The crowd parted again - the Senator moved on - again the crowd closed in.
Behind the Tribune, to their excited imagination, seemed to move the very
goddess of ancient Rome.

Upon a steed, caparisoned with cloth of gold; - in snow-white robes,
studded with gems that flashed back the day, - came the beautiful and regal
Nina. The memory of her pride, her ostentation, all forgotten in that
moment, she was scarce less welcome, scarce less idolized, than her lord.
And her smile all radiant with joy - her lip quivering with proud and elate
emotion, - never had she seemed at once so born alike for love and for
command; - a Zenobia passing through the pomp of Rome, - not a captive, but
a queen.

But not upon that stately form riveted the gaze of Adrian - pale,
breathless, trembling, he clung to the walls against which he leaned. Was
it a dream?
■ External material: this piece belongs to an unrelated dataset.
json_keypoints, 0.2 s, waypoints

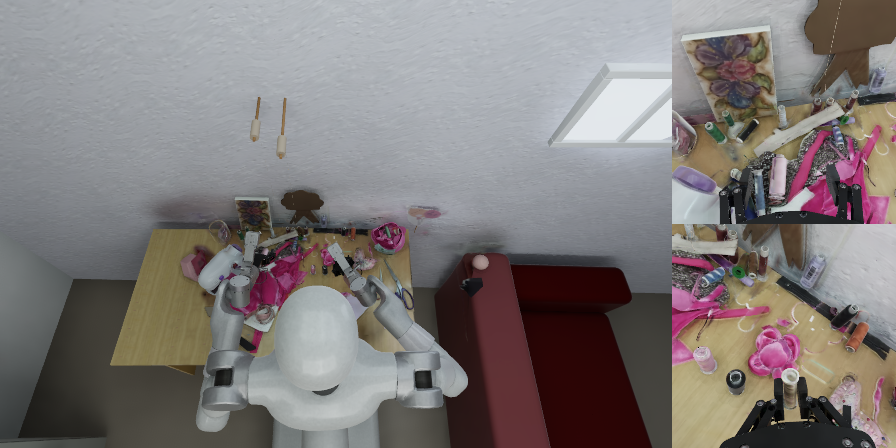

Had the dead revived? Or was it his own - his living Irene -
whose soft and melancholy loveliness shone sadly by the side of Nina - a
star beside the moon? The pageant faded from his eyes - all grew dim and
dark. For a moment he was insensible. When he recovered, the crowd was
hurrying along, confused and blent with the mighty stream that followed the
procession. Through the moving multitude he caught the graceful form of
Irene, again snatched by the closing standards of the procession from his
view. His blood rushed back from his heart through every vein. He was as
a man who for years had been in a fearful trance, and who is suddenly
awakened to the light of heaven.

One of that mighty throng remained motionless with Adrian. It was Cecco
del Vecchio.

"He did not see me," muttered the smith to himself; "old friends are
forgotten now! Well, well, Cecco del Vecchio hates tyrants still - no
matter what their name, nor how smoothly they are disguised. He did not
see ME! Umph!"

Chapter 9.II. The Masquerade.

The acuter reader has already learned, without the absolute intervention of
the author as narrator, the incidents occurring to Rienzi in the interval
between his acquittal at Avignon and his return to Rome. As the impression
made by Nina upon the softer and better nature of Albornoz died away, he
naturally began to consider his guest - as the profound politicians of that
day ever considered men - a piece upon the great Chess-Board, to be moved,
advanced, or sacrificed, as best suited the scheme in view. His purpose
accomplished, in the recovery of the patrimonial territory, the submission
of John di Vico, and the fall and death of the Demagogue Baroncelli, the
Cardinal deemed it far from advisable to restore to Rome, and with so high
a dignity, the able and ambitious Rienzi. Before the daring Roman, even
his own great spirit quailed; and he was wholly unable to conceive or to
calculate the policy that might be adopted by the new Senator, when once
more Lord of Rome. Without affecting to detain, he therefore declined to
assist in restoring him. And Rienzi thus saw himself within an easy march
of Rome, without one soldier to protect him against the Barons by the way.
But Heaven had decreed that no single man, however gifted, or however
powerful, should long counteract or master the destinies of Rienzi: and
perhaps in no more glittering scene of his life did he ever evince so
dexterous and subtle an intellect as he now did in extricating himself from
the wiles of the Cardinal. Repairing to Perugia, he had, as we have seen,
procured, through the brothers of Montreal, men and money for his return.
But the Knight of St. John was greatly mistaken, if he imagined that Rienzi
was not thoroughly aware of the perilous and treacherous tenure of the
support he had received. His keen eye read at a glance the aims and the
characters of the brothers of Montreal - he knew that while affecting to
serve him, they designed to control - that, made the debtor of the grasping
and aspiring Montreal, and surrounded by the troops conducted by Montreal's
brethren, he was in the midst of a net which, if not broken, would soon
involve fortune and life itself in its fatal and deadly meshes. But,
confident in the resources and promptitude of his own genius, he yet
sanguinely trusted to make those his puppets, who dreamed that he was their
own; and, with empire for the stake, he cared not how crafty the
antagonists he was compelled to engage.

Meanwhile, uniting to all his rasher and all his nobler qualities, a
profound dissimulation, he appeared to trust implicitly to his Provencal
companions; and his first act on entering the Capitol, after the triumphal
procession, was to reward with the highest dignities in his gift, Messere
Arimbaldo and Messere Brettone de Montreal!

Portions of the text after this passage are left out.